Here’s an example for the video with the ID aqz-KE-bpKQ
, where we will get the URL for one of the format. Note that the other variables contained within the context
object are preconditions validated by the API. The accepted values were found by observing the requests sent by the web browser.
echo -n '{"videoId":"aqz-KE-bpKQ","context":{"client":{"clientName":"WEB","clientVersion":"2.20230810.05.00"}}}' | http post 'https://www.youtube.com/youtubei/v1/player' | jq -r '.streamingData.adaptiveFormats[0].url' https://rr1---sn-8qu-t0aee.googlevideo.com/videoplayback?expire=1691828966&ei=hu7WZOCJHI7T8wTSrr_QBg [TRUNCATED]

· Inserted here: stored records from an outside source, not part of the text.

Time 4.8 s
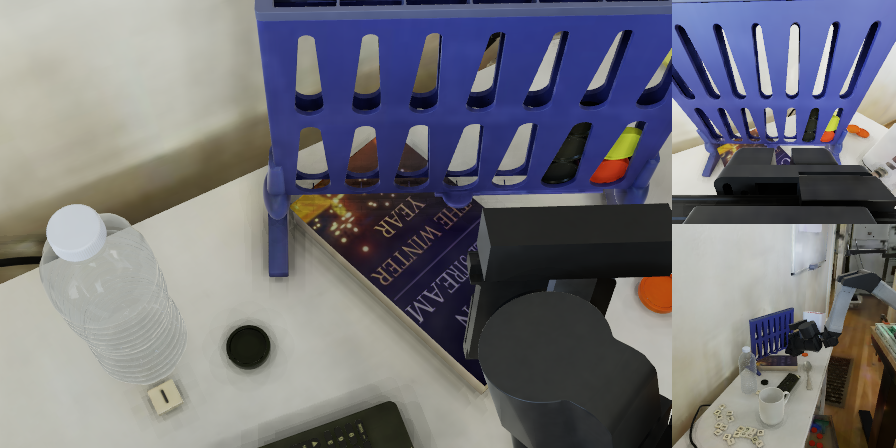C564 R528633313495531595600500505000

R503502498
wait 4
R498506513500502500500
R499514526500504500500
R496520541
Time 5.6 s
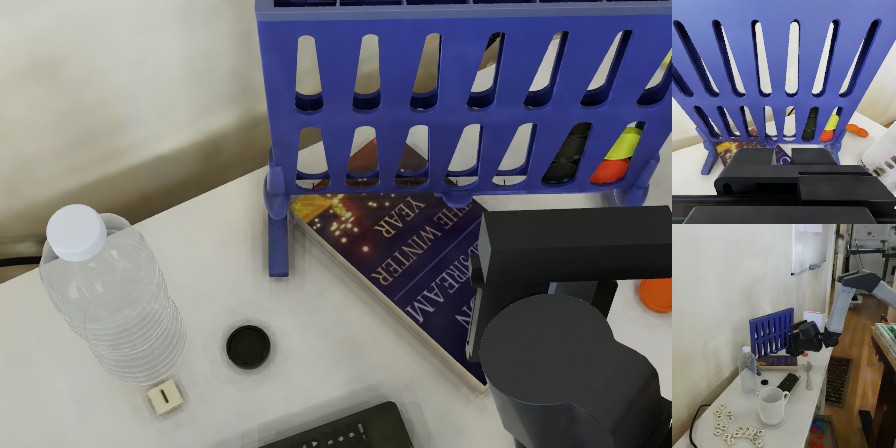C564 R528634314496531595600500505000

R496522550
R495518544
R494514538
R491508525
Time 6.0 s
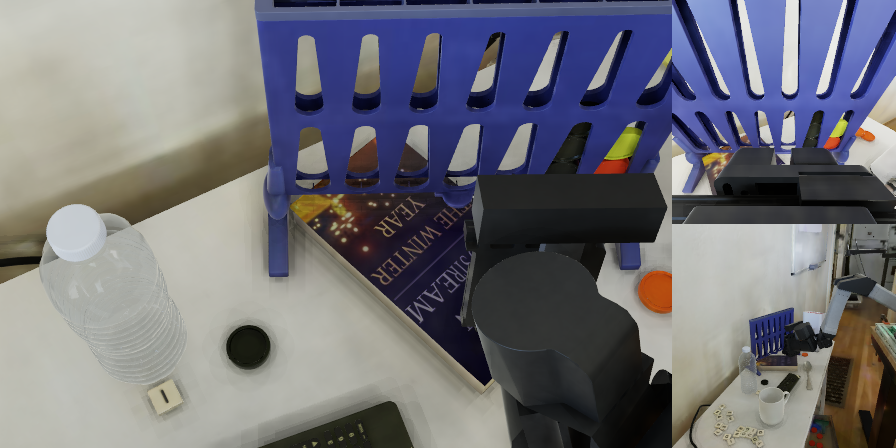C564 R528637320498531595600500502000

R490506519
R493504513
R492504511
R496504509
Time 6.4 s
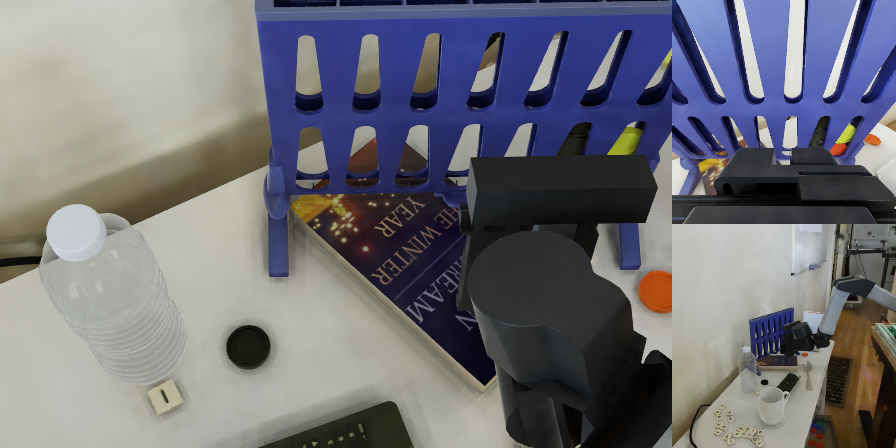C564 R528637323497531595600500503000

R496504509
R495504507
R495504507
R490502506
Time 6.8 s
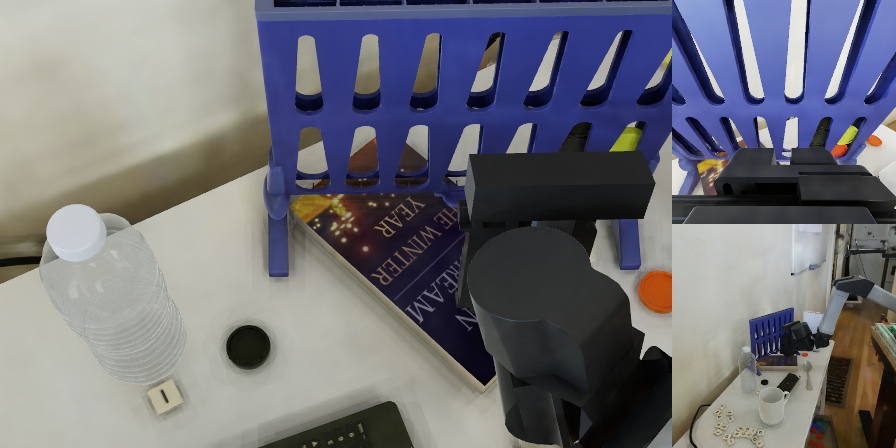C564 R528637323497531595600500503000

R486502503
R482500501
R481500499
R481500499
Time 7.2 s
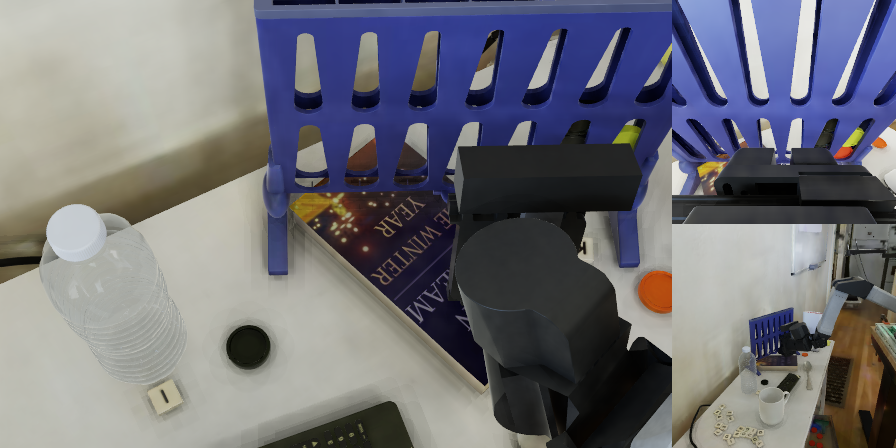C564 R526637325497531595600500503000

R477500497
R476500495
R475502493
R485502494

However, attempting to download from this URL leads to really slow download:
http --print=b --download 'https://rr1---sn-8qu-t0aee.googlevideo.com/videoplayback?expire=1691828966&ei=hu7WZOCJHI7T8wTSrr_QBg [TRUNCATED]' Downloading to videoplayback.webm [ ━━━━━━━━━━━━━━━━━━━━━━━━━━━━━━━━━━━━━━━━ ] 0% ( 0.0/1.5 GB ) 6:23:45 66.7 kB/s
The speed is always limited to around 40-70kB/s. Unfortunately for this 10-minute video, it would take approximately 6 and a half hours to download the entire video. Clearly, the video is not downloaded at this speed when using a web browser. So what’s different?

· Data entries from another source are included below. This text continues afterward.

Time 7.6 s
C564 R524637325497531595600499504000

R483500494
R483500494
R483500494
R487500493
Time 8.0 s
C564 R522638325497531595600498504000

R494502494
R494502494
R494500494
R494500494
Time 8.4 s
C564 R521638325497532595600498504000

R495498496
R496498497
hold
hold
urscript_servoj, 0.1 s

Here’s the complete URL broken down. It’s rather complicated, but there’s a specific parameter that interests us.
Protocol: https
Hostname: rr1---sn-8qu-t0aee.googlevideo.com
Path name: /videoplayback
Query Parameters:
expire: 1691829310
ei: 3u_WZJT7Cbag_9EPn7mi0A8
ip: 203.0.113.30
id: o-ABGboQn9qMKsUdClvQHd6cHm6l1dWkRw4WNj3V7wBgY1
itag: 315
aitags: 133,134,135,136,160,242,243,244,247,278,298,299,302,303,308,315,394,395,396,397,398,399,400,401
source: youtube
requiressl: yes
mh: aP
mm: 31,29
mn: sn-8qu-t0aee,sn-t0a7ln7d
ms: au,rdu
mv: m
mvi: 1
pcm2cms: yes
pl: 18
initcwndbps: 1422500
spc: UWF9fzkQbIbHWdKe8-ahg0uWbE_UrbUM0U6LbQfFxg
vprv: 1
svpuc: 1
mime: video/webm
ns: dn5MLRkBtM4BWwzNNOhVxHIP
gir: yes
clen: 1536155487
dur: 634.566
lmt: 1662347928284893
mt: 1691807356
fvip: 3
keepalive: yes
fexp: 24007246,24363392
c: WEB
txp: 553C434
n: mAq3ayrWqdeV_7wbIgP
sparams: expire,ei,ip,id,aitags,source,requiressl,spc,vprv,svpuc,mime,ns,gir,clen,dur,lmt
sig: AOq0QJ8wRgIhAOx29gNeoiOLRe1GhEfE52PAiXW64ZEWX7nNdAiJE6ezAiEA0Plw6Yn0kmSFFZHO2JZPZyMGd0O-gEblUXPRrexQgrY=
lsparams: mh,mm,mn,ms,mv,mvi,pcm2cms,pl,initcwndbps
lsig: AG3C_xAwRQIgZVOkDl4rGPGnlK6IGCAXpzxk-cB5RRFmXDesEqOWTRoCIQCzIdPKE6C6_JQVpH6OKMF3woIJ2yVYaztT9mXIVtE6xw==
Since mid-2021, YouTube has included the query parameter n
in the majority of file URLs. This parameter needs to be transformed using a JavaScript algorithm located in the file base.js
, which is distributed with the web page. YouTube utilizes this parameter as a challenge to verify that the download originates from an “official” client. If the challenge is not resolved and n
is not transformed correctly, YouTube will silently apply throttling to the video download.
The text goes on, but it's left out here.